Paul saw D.J. and stopped short. I did too. Curtis’s sister is exceedingly intimidating. I mean, she is a nice person—nice to me and nice to Curtis, and last year when Paul was a freshman and some kid was picking on him, she beat that kid up with one hand. That’s the thing: she is nice, but she is tough. She is so tough that she plays varsity football with boys. She was MVP at the girls’ basketball state tournament this year and already has a full scholarship to play basketball at the University of Minnesota, even though she still has a year of high school left. When she walks onto a basketball court, she looks like a lion picking out which zebra to eat for dinner.
D.J. saw us and grinned.
“Hi, Sarah. Hey, Paul. How are ya?”
“Hi, D.J.,” Paul said with enormous effort. “Um, Sarah, can you, um, ask them . . . ?”
“Hey, D.J. Hey, Mom. Um, what would you think—what if I walked Jack Russell George?”
“So she could ride to Prophetstown with me and”—Paul made a strangling sound—“D.J.?”
“Huh,” Mom said. She frowned in a not-a-bad-idea kind of way. “D.J., you okay taking Sarah, too? Oh, cripes, I don’t have oat flour.”
D.J. smiled. You can tell she likes Paul. “Car’s going to the same place . . . But you’re not going to talk about that calf, are you?”
I shook my head. Curtis and I have learned that hardly any people share our thirst for knowledge when it comes to dead things.
Now I get to go to Prophetstown and walk Jack Russell George!
Prophetstown is hugely different from Red Bend. It has art galleries and yoga and a cool hippie restaurant called Harmony Coffee where you can sit for hours without ordering anything and a street named after Laura Ingalls Wilder, who was born nearby. I know all this because Z works at the Sun & Moon Art Gallery and at Little House Yoga and at Harmony Coffee on Laura Ingalls Wilder Avenue. Prophetstown is as different from Red Bend as a town can get and still be in Wisconsin.
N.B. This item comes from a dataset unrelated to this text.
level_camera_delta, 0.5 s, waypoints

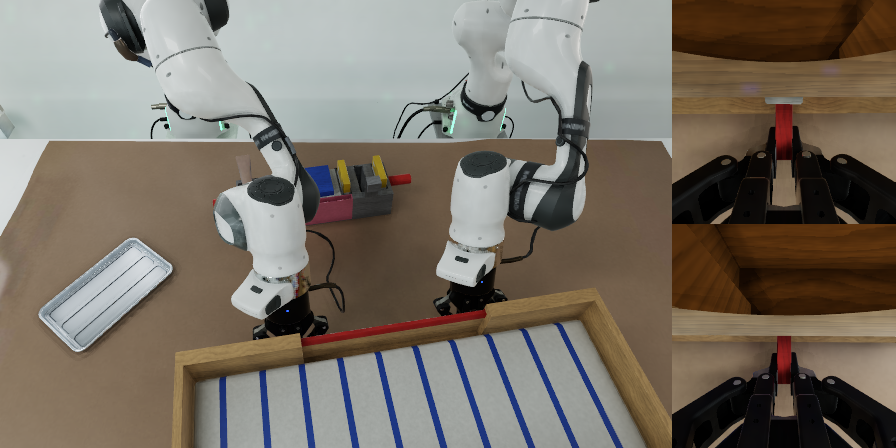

The other thing Prophetstown has is music. All year long it has concerts and performances and festivals. Z loves this because she is a lifelong lover of anything musical, especially anything from the 1960s and 1970s, when all the best songs in the world were created, according to her. Other music-loving people live in Prophetstown too, including a man with a long gray ponytail who used to play with famous musicians in California. He and Z are friends, and so he has offered Paul music lessons. For free. Which is an enormously large deal because lessons are expensive and money does not grow in cans (that is a family joke). Paul is also into music, and all day long he is either practicing or listening. When he is doing his music, he is so focused that he cannot even hear people calling his name. We say he is on Planet Paul.